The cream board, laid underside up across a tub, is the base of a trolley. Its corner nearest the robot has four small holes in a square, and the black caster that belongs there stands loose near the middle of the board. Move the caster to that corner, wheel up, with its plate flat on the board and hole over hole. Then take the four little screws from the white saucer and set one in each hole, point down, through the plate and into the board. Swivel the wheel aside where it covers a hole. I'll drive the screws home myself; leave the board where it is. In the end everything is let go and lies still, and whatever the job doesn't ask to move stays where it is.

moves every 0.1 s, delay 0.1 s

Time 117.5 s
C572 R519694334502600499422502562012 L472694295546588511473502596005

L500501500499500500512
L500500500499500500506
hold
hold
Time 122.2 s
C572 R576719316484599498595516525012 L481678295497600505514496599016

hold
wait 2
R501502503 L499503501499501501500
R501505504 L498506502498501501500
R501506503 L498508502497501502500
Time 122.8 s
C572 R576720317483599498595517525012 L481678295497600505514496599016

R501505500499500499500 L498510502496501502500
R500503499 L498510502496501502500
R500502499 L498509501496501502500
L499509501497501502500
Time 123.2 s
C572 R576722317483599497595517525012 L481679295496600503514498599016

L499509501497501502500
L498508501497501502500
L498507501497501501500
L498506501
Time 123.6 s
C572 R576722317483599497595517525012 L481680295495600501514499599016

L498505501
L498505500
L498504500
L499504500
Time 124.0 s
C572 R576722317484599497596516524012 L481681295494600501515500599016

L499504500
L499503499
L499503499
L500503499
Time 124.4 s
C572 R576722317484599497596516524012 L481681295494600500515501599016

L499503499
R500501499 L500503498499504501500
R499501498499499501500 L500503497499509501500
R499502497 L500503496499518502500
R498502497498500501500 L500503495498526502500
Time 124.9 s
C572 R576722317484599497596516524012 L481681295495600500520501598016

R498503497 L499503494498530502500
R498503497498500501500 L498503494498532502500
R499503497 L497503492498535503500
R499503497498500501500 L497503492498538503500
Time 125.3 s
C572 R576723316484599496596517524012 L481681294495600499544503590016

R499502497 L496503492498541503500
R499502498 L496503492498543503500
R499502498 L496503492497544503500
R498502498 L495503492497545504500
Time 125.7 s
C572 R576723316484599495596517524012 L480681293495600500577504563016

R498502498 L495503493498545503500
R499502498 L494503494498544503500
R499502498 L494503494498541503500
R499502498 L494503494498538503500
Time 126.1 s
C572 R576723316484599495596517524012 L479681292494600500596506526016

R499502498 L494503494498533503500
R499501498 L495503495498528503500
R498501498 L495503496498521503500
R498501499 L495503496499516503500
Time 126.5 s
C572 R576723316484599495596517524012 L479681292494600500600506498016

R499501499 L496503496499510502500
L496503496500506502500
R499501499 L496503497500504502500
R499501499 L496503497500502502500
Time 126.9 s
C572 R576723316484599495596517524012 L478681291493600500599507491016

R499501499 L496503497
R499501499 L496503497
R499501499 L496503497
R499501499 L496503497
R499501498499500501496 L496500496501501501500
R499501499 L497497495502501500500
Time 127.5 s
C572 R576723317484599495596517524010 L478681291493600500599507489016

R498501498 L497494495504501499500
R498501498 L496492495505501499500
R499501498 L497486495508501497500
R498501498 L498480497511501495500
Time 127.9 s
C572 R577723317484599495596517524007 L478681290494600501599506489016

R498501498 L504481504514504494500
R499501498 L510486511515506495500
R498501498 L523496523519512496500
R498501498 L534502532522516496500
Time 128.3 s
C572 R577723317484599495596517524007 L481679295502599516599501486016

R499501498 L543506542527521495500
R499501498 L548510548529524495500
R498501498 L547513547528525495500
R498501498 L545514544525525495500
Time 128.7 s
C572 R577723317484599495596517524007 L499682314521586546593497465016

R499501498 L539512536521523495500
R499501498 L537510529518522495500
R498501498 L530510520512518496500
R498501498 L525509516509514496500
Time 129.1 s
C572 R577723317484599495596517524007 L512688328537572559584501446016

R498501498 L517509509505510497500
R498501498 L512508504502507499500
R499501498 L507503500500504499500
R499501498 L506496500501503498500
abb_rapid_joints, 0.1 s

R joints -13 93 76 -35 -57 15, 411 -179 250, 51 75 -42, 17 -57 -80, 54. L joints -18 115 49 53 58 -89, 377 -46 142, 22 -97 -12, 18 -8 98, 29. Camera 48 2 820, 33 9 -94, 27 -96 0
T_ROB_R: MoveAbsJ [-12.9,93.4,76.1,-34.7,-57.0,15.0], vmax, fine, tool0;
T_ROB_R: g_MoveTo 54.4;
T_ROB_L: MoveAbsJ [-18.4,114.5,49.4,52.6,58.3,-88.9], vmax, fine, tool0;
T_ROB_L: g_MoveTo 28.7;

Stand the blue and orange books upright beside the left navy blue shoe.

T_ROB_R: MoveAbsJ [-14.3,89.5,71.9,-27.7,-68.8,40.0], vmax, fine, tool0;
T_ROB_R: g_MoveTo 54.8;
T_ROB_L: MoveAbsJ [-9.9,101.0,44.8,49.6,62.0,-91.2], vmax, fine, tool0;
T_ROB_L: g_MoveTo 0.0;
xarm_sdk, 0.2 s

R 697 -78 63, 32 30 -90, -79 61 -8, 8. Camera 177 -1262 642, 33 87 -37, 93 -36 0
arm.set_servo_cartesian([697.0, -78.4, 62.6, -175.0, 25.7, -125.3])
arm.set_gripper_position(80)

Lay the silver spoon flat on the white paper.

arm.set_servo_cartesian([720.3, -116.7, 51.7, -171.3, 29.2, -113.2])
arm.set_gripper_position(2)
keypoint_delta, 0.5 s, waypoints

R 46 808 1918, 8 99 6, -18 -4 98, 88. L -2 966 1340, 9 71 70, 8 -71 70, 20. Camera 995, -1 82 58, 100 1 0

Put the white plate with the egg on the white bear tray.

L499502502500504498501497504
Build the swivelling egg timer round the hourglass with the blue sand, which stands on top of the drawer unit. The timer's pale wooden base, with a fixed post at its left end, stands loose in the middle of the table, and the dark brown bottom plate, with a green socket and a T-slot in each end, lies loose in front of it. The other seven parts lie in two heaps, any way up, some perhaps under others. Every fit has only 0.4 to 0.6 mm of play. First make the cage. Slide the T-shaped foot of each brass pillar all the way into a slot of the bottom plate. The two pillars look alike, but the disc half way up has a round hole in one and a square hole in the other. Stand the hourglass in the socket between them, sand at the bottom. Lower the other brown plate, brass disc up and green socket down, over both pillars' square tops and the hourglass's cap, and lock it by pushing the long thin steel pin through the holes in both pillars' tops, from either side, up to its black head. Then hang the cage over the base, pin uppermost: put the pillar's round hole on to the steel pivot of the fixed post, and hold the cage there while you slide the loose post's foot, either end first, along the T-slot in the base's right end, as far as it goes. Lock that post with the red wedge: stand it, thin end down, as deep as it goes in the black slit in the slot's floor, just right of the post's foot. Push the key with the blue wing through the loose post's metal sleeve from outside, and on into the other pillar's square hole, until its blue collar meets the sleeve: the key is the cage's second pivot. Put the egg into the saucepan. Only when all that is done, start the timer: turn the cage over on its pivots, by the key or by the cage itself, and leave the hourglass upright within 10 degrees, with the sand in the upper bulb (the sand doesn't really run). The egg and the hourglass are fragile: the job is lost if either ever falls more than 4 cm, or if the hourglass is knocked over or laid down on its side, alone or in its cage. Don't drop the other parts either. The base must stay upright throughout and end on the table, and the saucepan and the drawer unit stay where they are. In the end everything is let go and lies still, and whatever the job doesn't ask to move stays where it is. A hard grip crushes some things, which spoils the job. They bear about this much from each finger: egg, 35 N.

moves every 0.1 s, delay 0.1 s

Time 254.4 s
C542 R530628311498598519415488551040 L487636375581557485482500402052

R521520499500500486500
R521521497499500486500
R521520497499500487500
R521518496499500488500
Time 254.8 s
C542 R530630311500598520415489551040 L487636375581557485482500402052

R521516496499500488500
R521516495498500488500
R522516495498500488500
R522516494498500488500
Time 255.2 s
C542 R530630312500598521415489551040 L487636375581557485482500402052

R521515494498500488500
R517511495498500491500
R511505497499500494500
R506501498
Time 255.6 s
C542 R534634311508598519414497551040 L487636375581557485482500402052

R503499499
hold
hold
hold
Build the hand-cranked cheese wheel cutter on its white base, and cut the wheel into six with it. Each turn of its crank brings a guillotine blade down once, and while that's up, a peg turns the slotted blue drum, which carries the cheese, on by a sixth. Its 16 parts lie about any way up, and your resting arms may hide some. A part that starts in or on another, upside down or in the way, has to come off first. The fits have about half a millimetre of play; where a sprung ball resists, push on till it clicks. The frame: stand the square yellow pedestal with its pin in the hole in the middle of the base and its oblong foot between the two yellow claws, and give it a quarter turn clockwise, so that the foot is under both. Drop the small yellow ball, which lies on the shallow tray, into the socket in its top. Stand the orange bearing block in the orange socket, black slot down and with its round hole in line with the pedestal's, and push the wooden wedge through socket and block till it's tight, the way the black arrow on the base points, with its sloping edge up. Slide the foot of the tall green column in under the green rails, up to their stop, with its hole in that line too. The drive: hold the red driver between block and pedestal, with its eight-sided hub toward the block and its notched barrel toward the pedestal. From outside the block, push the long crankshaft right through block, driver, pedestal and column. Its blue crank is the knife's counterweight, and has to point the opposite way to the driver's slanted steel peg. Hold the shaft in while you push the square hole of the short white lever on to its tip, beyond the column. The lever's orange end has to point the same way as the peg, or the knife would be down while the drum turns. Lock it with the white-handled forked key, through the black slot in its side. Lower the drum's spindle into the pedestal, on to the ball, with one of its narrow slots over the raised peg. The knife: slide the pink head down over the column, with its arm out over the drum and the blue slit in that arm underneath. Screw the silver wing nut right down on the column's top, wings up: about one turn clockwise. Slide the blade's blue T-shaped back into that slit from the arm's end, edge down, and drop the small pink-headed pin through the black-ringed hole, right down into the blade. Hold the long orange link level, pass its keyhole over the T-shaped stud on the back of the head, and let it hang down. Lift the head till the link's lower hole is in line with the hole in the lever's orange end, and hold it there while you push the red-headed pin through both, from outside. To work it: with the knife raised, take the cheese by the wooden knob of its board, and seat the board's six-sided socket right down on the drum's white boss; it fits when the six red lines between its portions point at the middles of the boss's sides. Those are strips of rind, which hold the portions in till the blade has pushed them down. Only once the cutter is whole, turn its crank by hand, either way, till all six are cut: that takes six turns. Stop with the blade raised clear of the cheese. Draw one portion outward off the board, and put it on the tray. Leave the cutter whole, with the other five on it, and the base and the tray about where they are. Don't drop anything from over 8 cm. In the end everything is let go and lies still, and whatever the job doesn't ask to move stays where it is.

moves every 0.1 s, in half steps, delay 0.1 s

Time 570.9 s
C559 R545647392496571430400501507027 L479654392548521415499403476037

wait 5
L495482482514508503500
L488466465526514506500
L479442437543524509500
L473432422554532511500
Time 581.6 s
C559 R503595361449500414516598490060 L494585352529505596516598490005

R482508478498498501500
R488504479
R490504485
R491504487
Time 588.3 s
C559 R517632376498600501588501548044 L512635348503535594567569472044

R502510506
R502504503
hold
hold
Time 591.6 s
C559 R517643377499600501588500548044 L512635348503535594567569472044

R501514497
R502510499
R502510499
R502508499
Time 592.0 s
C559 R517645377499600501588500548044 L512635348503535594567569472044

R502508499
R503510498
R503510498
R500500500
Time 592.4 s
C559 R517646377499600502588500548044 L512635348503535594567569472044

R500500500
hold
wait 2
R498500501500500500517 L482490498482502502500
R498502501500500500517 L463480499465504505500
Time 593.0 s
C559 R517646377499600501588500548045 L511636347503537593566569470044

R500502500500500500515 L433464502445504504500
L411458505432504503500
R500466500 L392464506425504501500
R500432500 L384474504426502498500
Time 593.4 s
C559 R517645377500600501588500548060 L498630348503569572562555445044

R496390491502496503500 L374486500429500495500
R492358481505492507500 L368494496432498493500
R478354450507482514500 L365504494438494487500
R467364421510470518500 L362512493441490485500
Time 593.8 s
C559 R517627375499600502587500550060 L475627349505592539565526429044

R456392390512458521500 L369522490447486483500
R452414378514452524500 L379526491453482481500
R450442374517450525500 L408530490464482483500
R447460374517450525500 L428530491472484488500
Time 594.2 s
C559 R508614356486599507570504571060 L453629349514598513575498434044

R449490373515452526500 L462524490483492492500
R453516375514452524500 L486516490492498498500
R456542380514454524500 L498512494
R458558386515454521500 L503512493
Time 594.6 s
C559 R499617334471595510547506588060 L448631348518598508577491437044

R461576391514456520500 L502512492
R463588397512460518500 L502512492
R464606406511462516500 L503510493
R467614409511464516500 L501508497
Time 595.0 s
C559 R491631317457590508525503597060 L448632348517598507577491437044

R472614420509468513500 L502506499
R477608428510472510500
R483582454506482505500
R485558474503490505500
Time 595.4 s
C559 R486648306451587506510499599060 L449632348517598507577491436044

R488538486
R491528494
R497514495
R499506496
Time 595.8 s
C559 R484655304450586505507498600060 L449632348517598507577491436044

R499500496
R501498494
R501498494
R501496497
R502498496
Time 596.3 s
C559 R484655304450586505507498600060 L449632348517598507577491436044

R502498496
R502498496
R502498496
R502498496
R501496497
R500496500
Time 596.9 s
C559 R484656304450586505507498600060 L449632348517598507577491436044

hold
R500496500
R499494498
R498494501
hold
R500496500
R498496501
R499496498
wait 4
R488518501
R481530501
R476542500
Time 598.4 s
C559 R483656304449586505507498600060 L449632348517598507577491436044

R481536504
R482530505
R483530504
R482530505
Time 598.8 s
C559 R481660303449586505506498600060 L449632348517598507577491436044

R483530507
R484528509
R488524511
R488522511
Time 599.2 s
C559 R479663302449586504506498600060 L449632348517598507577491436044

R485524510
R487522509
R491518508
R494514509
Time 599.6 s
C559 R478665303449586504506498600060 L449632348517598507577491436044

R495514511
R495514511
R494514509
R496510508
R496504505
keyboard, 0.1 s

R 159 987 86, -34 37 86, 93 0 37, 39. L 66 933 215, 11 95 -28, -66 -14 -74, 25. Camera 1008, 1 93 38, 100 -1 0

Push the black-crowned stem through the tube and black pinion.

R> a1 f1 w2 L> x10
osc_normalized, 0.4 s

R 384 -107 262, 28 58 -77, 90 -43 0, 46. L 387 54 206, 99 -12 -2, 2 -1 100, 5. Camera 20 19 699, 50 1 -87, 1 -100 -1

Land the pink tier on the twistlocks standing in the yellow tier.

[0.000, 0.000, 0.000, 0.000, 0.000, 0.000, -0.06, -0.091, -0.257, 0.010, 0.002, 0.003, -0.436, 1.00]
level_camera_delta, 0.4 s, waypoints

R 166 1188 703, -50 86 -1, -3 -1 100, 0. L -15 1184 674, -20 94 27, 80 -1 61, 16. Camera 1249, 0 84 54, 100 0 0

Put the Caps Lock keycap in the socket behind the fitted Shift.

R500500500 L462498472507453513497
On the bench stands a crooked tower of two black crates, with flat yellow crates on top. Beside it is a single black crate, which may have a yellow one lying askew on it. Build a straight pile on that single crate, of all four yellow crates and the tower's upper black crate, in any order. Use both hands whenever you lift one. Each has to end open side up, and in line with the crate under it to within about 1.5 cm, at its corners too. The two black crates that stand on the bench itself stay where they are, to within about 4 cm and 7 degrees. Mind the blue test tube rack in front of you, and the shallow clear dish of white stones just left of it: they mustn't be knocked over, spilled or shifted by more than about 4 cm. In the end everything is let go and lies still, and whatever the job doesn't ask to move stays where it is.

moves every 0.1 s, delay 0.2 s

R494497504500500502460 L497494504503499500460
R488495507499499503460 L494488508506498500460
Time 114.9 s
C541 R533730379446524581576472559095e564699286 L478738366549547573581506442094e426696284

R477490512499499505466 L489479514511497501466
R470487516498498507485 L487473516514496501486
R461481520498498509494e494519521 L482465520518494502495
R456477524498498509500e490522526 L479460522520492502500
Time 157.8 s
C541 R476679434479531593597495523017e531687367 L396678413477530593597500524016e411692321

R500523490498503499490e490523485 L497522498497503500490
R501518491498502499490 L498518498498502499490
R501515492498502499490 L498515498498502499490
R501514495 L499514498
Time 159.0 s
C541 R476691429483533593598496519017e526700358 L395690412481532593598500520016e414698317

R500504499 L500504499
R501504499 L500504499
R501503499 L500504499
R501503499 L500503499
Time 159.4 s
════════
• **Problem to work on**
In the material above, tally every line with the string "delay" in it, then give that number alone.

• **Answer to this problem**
4